Sonja I. Berndt, Pharm.D., Ph.D., an investigator in the Occupational and Environmental Epidemiology Branch (OEEB), works with DCEG biostatisticians to refine and apply new methods for analyzing genetic data in her research. While training for a doctorate of pharmacy at the University of Michigan in Ann Arbor, Dr. Berndt first encountered epidemiology and found that she preferred the epidemiology field to her pharmacy studies. She subsequently decided to pursue an additional doctorate in epidemiology at the Johns Hopkins Bloomberg School of Public Health in Baltimore, Maryland. At John Hopkins, she was referred to Dr. Richard Hayes, formerly of OEEB, who mentored her thesis research on genetic variation related to colorectal neoplasia.
As a DCEG tenure-track investigator, Dr. Berndt has worked on many GWAS. Several of these projects have had interesting features that have prompted her to work with Dr. Sampson, Nilanjan Chatterjee, Ph.D., Chief of BB, and other scientists to develop new methods for analysis. She is currently working on a GWAS of non-Hodgkin lymphoma (NHL) with mentors Nathaniel Rothman, M.D., M.P.H., M.H.S. (OEEB), and Stephen J. Chanock, M.D., Chief of the Laboratory of Translational Genomics (LTG) and Director of the Cancer Genomics Research Laboratory. “The comparison of the genetic architecture across NHL subtypes is perhaps the most interesting part of this study,” Dr. Berndt noted. To gain information on more variants while sparing the expense of fine mapping, she and her mentors are expanding the scan data by imputing genotypes from data generated by the 1000 Genomes Project.
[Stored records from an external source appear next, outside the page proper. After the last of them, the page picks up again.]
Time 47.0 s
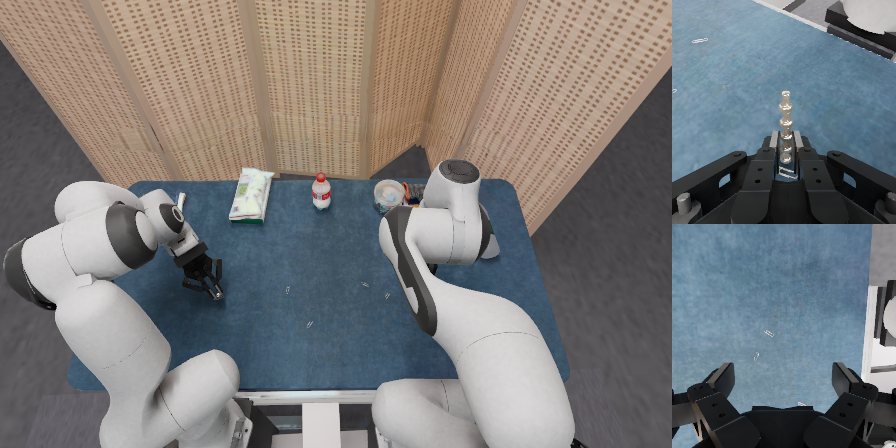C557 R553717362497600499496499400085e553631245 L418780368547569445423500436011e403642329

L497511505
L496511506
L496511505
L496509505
In collaboration with Laufey Amundadottir, Ph.D. (LTG), Sarah E. Daugherty, Ph.D., M.P.H., Hormonal and Reproductive Epidemiology Branch, and Dr. Sampson, Dr. Berndt has been investigating the genetic determinants of prostate-specific antigen (PSA) values based on a GWAS of data from the Prostate, Lung, Colorectal, and Ovarian Cancer Screening Trial. In this study, there were six PSA measurements per study subject, and the analyses focus on the baseline value, the average of the six measures per subject, and the PSA velocity (the rate at which the PSA level increases from year to year, across the six measurements). Dr. Sampson’s expertise has been invaluable in analyzing these complex outcome variables.
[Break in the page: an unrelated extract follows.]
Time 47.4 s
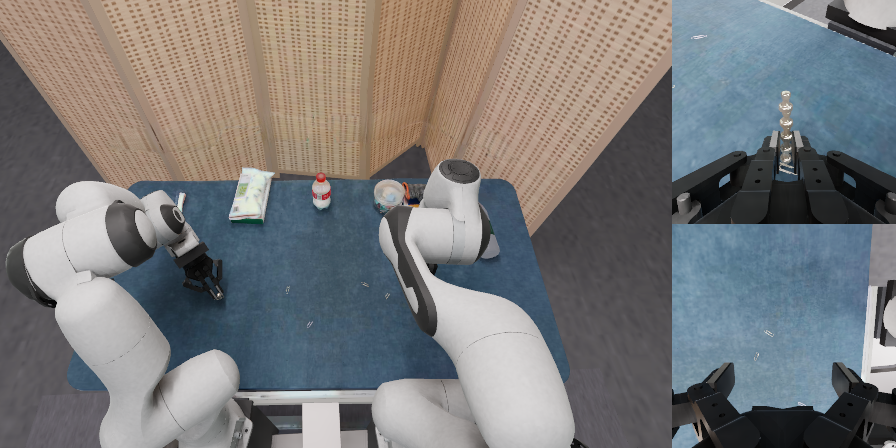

Within the Genetic Investigation of Anthropometric Traits Consortium, Dr. Berndt studies genetic variants related to obesity, height, and other anthropometric traits. The consortium has not only provided valuable insight into the genetic determinants of these important cancer risk factors but it also has contributed to a greater understanding of the genetic architecture of complex disease and traits as a whole. More data are available for obesity and other anthropometric variables than for cancer, so these areas offer more opportunities to develop new statistical methods that researchers can later apply to cancer studies.
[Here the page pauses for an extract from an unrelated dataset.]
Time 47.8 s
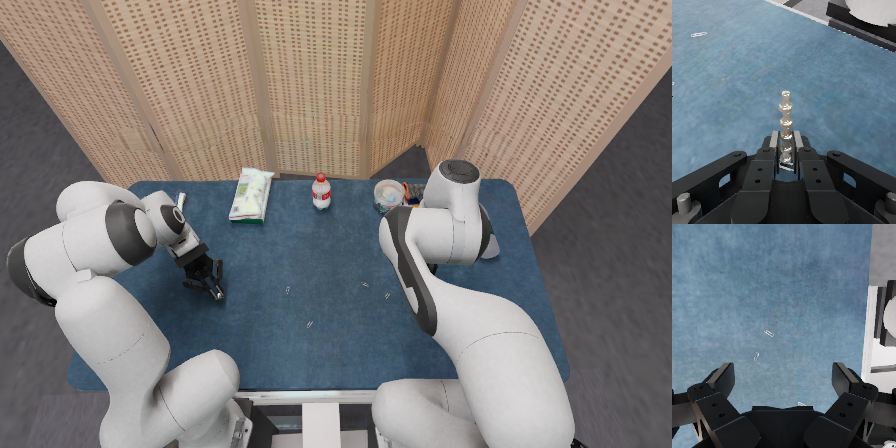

The biggest challenge to these investigators’ research is the fiscal constraints facing NCI. “While the cost of genotyping has decreased over time, the costs for data handling and storage and computing needs of such large datasets are substantial. Our computing and storage capacity are no longer sufficient for the extensive data in our genetic studies.” said Dr. Berndt. “We will need to develop greater infrastructure for computing or change the way we analyze and store data so that we will be able to continue the progress we are making in understanding the role of genetics in cancer etiology.”